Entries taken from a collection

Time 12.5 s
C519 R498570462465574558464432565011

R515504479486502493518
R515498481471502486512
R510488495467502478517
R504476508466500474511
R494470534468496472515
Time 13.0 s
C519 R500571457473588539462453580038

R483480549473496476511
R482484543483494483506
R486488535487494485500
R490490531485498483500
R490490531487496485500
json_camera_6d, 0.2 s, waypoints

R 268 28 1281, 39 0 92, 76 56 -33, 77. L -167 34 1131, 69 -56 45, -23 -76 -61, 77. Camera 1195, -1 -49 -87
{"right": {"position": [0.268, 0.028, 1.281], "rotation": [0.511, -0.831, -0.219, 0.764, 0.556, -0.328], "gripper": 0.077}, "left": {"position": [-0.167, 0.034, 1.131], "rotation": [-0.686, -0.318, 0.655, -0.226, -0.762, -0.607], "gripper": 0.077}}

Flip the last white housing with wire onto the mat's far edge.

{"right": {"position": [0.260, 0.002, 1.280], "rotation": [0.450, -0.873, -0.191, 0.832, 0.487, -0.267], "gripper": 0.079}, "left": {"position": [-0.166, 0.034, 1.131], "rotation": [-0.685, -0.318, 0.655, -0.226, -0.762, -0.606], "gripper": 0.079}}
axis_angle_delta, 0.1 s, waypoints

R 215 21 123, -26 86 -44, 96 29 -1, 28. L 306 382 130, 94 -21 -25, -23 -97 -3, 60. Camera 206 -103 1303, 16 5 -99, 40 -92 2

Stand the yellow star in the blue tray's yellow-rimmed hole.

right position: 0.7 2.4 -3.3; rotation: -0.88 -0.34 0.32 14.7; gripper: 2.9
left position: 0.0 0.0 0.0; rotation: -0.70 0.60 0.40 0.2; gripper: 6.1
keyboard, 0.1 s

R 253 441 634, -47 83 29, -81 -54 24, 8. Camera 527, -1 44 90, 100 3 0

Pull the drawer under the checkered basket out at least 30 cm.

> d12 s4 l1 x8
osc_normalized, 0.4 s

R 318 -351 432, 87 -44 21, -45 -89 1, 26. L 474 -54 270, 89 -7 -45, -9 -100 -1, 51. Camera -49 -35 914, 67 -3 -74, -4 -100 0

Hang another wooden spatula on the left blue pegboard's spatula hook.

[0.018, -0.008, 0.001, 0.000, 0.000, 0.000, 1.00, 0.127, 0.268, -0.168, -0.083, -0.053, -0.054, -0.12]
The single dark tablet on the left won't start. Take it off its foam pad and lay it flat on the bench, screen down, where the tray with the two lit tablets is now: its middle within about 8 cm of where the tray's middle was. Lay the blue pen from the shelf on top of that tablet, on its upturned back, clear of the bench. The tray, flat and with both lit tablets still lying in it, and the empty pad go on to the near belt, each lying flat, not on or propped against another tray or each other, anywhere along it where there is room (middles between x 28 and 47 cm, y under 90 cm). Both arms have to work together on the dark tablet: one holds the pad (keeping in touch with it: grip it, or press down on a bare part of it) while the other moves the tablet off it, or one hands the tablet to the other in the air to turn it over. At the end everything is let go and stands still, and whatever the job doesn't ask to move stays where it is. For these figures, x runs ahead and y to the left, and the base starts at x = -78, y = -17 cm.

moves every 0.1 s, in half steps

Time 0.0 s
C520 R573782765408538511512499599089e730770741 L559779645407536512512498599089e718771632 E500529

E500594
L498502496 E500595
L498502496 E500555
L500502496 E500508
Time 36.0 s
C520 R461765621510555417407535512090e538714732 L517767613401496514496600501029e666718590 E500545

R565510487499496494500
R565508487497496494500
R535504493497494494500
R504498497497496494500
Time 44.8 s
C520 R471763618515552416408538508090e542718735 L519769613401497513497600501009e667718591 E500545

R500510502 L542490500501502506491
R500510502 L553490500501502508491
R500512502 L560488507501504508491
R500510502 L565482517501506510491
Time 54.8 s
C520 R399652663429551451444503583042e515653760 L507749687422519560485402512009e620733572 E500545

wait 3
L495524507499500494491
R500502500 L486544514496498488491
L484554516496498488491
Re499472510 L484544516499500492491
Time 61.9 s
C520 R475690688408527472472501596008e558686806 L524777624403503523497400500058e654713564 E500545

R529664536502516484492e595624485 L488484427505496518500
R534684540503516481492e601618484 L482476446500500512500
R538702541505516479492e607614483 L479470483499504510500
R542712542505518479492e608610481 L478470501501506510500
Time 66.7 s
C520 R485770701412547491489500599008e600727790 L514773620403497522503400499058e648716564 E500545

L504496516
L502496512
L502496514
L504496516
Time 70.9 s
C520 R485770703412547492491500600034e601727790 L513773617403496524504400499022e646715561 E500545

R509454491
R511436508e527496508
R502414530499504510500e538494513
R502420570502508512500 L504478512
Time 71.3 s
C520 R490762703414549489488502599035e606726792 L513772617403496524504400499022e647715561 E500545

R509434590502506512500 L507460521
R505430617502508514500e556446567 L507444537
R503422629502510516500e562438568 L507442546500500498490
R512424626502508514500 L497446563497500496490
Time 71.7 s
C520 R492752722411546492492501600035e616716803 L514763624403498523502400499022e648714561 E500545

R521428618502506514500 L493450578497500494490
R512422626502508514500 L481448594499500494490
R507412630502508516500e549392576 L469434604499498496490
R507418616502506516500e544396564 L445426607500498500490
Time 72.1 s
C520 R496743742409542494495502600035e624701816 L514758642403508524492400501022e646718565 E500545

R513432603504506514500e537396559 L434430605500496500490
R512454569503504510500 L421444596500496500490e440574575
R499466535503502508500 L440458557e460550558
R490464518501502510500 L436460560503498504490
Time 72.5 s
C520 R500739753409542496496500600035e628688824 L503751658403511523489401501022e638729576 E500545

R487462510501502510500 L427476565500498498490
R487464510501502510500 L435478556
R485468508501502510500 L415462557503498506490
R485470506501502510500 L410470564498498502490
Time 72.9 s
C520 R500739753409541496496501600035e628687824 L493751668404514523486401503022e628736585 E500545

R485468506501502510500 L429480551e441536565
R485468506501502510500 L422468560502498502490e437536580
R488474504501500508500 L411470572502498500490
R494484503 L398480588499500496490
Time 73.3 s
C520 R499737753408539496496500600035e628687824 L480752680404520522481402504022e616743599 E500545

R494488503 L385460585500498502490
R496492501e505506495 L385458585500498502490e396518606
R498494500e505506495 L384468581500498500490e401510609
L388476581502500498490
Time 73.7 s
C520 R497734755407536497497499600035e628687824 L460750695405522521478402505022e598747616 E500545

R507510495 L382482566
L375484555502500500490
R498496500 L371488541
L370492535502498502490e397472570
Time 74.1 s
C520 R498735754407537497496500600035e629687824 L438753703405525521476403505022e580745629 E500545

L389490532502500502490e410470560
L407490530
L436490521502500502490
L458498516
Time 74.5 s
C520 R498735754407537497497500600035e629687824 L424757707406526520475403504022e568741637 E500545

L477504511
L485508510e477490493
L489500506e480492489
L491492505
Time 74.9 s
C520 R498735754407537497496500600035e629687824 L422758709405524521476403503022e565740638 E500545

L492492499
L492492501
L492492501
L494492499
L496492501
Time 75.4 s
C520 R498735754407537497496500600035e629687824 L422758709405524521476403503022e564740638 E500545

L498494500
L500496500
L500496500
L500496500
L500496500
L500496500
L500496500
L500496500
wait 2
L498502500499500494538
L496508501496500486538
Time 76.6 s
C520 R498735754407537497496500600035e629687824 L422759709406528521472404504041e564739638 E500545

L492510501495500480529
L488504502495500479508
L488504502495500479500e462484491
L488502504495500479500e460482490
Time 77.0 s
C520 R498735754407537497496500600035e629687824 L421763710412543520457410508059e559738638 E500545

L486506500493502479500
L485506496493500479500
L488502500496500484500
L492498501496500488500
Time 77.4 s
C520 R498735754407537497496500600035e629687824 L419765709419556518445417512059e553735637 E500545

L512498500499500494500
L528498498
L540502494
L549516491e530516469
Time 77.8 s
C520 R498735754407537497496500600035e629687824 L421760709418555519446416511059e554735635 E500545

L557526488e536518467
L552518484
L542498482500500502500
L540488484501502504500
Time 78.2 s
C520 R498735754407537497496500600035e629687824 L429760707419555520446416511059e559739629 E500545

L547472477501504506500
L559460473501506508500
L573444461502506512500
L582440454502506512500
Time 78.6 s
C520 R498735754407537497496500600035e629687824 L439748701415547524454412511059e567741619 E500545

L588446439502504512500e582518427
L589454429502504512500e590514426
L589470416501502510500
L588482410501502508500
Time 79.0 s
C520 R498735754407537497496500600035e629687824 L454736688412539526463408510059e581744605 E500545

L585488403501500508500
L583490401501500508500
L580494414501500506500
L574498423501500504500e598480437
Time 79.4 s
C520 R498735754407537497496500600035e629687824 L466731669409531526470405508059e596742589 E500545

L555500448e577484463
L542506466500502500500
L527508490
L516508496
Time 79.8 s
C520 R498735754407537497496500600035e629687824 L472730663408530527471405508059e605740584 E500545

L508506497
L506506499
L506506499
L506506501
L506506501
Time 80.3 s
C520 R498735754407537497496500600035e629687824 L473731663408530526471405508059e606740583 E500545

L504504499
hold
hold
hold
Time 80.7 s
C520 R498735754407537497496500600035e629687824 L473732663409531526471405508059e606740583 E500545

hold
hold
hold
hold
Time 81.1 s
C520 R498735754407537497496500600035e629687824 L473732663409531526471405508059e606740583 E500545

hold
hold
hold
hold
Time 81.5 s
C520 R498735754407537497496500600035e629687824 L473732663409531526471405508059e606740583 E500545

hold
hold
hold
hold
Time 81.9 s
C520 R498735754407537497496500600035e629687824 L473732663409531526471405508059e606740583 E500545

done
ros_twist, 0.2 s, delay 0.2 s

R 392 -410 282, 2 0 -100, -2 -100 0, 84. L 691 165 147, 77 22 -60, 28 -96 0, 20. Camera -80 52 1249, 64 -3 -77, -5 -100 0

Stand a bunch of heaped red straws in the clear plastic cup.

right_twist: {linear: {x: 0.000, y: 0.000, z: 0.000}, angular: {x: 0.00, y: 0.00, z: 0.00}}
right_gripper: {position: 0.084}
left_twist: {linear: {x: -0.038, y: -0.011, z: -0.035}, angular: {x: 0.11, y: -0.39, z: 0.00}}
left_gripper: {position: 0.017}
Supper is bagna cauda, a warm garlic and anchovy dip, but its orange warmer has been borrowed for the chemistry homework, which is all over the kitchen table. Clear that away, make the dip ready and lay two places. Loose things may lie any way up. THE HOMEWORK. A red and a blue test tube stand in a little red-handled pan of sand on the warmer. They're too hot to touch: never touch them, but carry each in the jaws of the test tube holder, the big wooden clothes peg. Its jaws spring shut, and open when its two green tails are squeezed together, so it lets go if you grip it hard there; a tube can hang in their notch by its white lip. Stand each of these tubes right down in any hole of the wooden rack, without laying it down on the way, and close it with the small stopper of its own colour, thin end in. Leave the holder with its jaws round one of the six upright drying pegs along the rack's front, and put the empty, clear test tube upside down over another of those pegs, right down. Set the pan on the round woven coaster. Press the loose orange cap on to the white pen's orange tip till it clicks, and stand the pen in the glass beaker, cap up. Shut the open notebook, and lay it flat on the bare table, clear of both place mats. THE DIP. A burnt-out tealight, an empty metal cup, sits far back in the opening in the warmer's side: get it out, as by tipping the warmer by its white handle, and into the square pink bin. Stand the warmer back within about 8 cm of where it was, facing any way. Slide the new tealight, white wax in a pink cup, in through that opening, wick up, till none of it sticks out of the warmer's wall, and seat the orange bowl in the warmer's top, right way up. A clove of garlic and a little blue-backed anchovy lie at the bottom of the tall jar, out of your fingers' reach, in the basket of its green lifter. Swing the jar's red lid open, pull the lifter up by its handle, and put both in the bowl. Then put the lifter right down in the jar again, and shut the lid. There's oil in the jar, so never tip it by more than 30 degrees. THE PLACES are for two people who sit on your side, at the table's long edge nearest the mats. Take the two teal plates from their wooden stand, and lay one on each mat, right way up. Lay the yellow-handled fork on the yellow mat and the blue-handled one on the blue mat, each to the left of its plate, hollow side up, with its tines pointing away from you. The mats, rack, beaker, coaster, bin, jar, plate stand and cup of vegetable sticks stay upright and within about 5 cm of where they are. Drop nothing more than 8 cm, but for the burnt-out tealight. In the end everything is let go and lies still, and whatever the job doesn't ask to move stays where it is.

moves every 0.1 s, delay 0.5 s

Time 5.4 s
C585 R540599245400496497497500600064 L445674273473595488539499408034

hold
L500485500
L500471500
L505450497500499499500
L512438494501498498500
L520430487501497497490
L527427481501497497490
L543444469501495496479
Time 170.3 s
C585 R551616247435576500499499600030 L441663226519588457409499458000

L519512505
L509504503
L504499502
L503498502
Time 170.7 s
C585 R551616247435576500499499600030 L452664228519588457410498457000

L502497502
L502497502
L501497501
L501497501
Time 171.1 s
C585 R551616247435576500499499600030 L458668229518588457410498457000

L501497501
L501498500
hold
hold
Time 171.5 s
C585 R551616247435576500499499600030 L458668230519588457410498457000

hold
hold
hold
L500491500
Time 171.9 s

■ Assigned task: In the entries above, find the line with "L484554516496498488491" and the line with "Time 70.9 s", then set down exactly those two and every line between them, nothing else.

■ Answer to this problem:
L484554516496498488491
Re499472510 L484544516499500492491
Time 61.9 s
C520 R475690688408527472472501596008e558686806 L524777624403503523497400500058e654713564 E500545

R529664536502516484492e595624485 L488484427505496518500
R534684540503516481492e601618484 L482476446500500512500
R538702541505516479492e607614483 L479470483499504510500
R542712542505518479492e608610481 L478470501501506510500
Time 66.7 s
C520 R485770701412547491489500599008e600727790 L514773620403497522503400499058e648716564 E500545

L504496516
L502496512
L502496514
L504496516
Time 70.9 s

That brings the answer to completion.